Hi Sam, you mentioned wanting to move into developer-led growth — here’s the cohort-retention deck I said I’d send, plus a podcast episode with a VP who made exactly that jump. Happy to introduce you to her if useful.
That message delivers on a promise, references a real goal, and offers a concrete next step. It is only possible because you captured the context earlier. This is the entire difference between a network that compounds and a connection list that gathers dust.

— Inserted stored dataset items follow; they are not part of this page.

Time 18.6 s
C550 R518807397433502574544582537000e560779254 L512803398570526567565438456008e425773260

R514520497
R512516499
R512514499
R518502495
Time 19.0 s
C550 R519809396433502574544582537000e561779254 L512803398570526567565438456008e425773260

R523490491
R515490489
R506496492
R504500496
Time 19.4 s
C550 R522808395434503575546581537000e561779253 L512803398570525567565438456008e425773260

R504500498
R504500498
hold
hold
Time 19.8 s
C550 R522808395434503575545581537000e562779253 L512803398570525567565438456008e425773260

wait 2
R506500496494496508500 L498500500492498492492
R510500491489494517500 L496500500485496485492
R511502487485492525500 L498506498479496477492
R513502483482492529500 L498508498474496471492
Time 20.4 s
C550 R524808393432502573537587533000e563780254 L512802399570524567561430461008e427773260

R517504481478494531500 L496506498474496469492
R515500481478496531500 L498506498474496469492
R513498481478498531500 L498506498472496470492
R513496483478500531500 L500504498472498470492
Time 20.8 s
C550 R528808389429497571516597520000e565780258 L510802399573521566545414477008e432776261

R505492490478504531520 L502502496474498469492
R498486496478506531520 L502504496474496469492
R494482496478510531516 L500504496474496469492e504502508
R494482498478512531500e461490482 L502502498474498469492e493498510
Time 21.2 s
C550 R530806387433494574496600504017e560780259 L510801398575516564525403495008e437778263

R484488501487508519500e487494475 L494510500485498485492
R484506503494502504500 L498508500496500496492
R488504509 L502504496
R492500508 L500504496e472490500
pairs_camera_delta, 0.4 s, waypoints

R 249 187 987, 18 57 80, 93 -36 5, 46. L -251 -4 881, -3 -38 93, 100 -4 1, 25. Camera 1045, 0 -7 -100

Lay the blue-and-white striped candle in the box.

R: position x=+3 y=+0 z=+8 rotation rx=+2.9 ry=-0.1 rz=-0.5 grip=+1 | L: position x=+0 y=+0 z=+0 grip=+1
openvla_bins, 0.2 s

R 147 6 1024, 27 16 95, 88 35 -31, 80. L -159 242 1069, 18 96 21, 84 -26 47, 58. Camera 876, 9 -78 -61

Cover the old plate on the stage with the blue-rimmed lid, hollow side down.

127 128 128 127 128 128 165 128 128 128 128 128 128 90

| Stage | What most people do | What works |
|---|---|---|
| Connecting | Blank request | Reference where you crossed paths |
| After accept | Immediate pitch | Engage with substance first |
| Holding context | Rely on the LinkedIn feed | Capture details off-platform |
| Following up | ”Just checking in” | Deliver something specific |
Build a light cadence so connections don’t go cold
A LinkedIn connection you never speak to again is just a number. The people worth networking with deserve an occasional, well-timed touch — but you cannot track dozens of these in your head.
A reminder that carries context solves it. “Check in with Sam about the VP search — send the intro to the developer-growth lead” is a prompt you can act on instantly, months later, without rebuilding the relationship from memory. That is how a large LinkedIn network stays warm instead of decorative.
Keep your notes private and your platform clean
You do not need to clutter LinkedIn itself with personal notes, and you should not store sensitive details there. Keep your relationship memory in a private, iPhone-first tool like Intriq, separate from the platform. LinkedIn is for discovery and public signal. Your private notes are where the real relationship is remembered.
Key takeaway: Networking on LinkedIn is not about connecting — it is about personalizing the request, capturing each person’s real context off-platform, and following up with substance, so a connection list quietly becomes a network of relationships.
FAQ
Should I personalize every LinkedIn connection request?
For anyone you actually want a relationship with, yes — a one-line reference to where you crossed paths dramatically improves both acceptance and recall. Mass blank requests build a number, not a network.
How do I remember context for hundreds of LinkedIn connections?
Not in your head. Capture the off-platform details — goals, promises, what they asked for — in a private relationship memory app like Intriq, organized around each person, so a quick note surfaces when you reach out.
How soon should I follow up after connecting?
There’s no fixed clock, but follow up when you have something genuinely useful to offer rather than on a timer. Substance beats speed; a relevant resource weeks later outperforms a generic message the next day.
Final recommendation
Stop measuring your LinkedIn network by connection count. Personalize the next ten requests you send, capture each person’s real context in a private note off-platform, and set a reminder to follow up with something specific. Let a relationship memory tool hold the details, and your connection list will finally start behaving like an actual network.